Jusqu’ici, le caractère passablement fossilisé des institutions états-uniennes avait grandement contribué à empêcher le président Biden de légiférer sur le climat. Bien que disposant d’une majorité dans les deux chambres, il n’avait pas réussi, en 18 mois, à faire passer la moindre loi de nature à mettre les États-Unis en phase avec leurs engagements au titre de l’Accord de Paris. Deux sénateurs démocrates en particulier, Joe Manchin, élu en Virginie occidentale, récipiendaire de généreuses donations des intérêts pétroliers et charbonniers, et Kyrsten Sinema, de l’Arizona, connue pour sa proximité avec les milieux du private equity, avaient mis en échec les tentatives de l’administration de faire adopter le paquet de mesures dit « Build Back Better ». Cette promesse de campagne de Biden consistait à adopter un vaste plan de relance post-Covid qui serait en même temps un chantier pharaonique d’infrastructures d’action climatique.
La surprise a éclaté en plein été. A l’issue de tractations secrètes entre le leader démocrate au Sénat, Chuck Schumer, et le sénateur virginien, connu pour son irréductibilité éhontée et son yacht sur le Potomac, un compromis baptisé « Inflation Reduction Act » (IRA) était annoncé, puis adopté la semaine dernière. Le savant montage, disparate comme peuvent l’être les résultats de marchandages budgétaires, comporte un volet climatique d’un montant de quelque 370 milliards de dollars sur dix ans. Celui-ci devrait permettre, notamment, de favoriser l’acquisition de panneaux solaires ou de véhicules électriques. Par ailleurs, il prévoit une réduction significative du prix des médicaments. Le bureau d’études Rhodium Group a calculé qu’il réduirait les émissions américaines de gaz à effet de serre de 31 à 44 pour cent d’ici 2030 par rapport aux niveaux de 2005, contre une réduction de seulement 24 à 35 pour cent avec les politiques existantes. Les dépenses sont financées par un alourdissement de la fiscalité sur les entreprises. Mme Synema a extrait des concessions en faveur de ses amis investisseurs et, cela ne s’invente pas, une rallonge pour un programme de lutte contre la sécheresse dans son État. M. Manchin a obtenu, entre autres cadeaux à ses soutiens, l’engagement d’une reprise de l’octroi par l’État fédéral de permis de forage d’hydrocarbures.

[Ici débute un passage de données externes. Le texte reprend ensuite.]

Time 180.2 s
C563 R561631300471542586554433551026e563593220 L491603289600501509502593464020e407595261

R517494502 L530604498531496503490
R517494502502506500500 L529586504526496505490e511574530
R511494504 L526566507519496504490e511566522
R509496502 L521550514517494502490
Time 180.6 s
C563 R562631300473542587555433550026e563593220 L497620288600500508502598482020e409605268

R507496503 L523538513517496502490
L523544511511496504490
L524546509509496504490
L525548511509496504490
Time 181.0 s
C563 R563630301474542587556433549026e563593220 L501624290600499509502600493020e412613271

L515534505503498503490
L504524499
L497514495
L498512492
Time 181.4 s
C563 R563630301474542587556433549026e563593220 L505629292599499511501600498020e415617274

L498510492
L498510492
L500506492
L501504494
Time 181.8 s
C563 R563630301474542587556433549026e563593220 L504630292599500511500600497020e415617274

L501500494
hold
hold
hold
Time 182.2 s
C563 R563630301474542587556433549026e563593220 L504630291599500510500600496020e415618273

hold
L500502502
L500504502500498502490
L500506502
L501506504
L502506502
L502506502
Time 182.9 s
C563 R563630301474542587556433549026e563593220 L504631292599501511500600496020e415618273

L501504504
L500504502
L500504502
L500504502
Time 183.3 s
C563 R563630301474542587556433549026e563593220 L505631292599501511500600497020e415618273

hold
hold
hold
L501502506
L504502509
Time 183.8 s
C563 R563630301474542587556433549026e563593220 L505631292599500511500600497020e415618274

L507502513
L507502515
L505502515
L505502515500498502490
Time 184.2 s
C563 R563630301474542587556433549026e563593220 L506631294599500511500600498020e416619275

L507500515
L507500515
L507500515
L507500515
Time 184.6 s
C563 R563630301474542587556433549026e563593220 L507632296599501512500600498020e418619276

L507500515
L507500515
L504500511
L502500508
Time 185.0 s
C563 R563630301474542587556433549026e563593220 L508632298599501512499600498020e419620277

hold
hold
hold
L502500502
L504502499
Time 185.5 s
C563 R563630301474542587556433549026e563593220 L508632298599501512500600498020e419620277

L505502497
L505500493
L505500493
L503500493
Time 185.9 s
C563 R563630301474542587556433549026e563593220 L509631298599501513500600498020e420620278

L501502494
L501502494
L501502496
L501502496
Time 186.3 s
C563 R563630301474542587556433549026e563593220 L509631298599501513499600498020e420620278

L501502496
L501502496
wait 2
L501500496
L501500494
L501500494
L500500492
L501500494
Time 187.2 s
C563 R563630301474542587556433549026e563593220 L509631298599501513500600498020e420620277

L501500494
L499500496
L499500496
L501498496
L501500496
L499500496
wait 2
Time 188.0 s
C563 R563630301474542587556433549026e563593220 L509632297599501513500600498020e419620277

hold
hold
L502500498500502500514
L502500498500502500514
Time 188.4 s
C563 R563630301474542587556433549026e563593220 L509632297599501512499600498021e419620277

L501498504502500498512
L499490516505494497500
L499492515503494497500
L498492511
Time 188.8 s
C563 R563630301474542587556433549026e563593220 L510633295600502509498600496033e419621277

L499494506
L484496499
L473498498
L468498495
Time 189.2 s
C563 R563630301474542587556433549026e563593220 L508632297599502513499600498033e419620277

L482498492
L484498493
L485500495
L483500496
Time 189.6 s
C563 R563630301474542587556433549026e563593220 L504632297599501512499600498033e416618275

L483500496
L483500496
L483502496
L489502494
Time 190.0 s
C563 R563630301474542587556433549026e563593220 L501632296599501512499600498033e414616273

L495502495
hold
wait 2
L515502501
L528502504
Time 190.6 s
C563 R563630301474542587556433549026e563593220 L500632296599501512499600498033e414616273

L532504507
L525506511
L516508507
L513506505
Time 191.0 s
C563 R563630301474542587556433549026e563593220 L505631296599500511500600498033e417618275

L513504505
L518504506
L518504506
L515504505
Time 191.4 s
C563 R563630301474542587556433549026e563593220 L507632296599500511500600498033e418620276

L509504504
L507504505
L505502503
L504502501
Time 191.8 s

Cette provision en dit long sur le caractère schizophrénique de l’IRA. Elle revient, face à une baignoire qui menace de déborder, à ouvrir plus grand le robinet en même temps qu’on essaie de la vider. Pour autant, ne boudons pas notre plaisir : c’est, ne l’oublions pas, la première fois que les États-Unis, dont le président précédent avait pris la décision ahurissante de quitter l’Accord de Paris, adoptent des mesures législatives significatives pour décarboner leur économie. La plupart des activistes climatiques ne s’y sont pas trompés. Tout en critiquant les contradictions inhérentes à ce paquet mal ficelé, entaché d’injustices et clairement insuffisant (« il verse de l’huile sur le feu », a commenté Greenpeace), ils ont salué le tournant historique qu’il représente et voué de poursuivre le combat.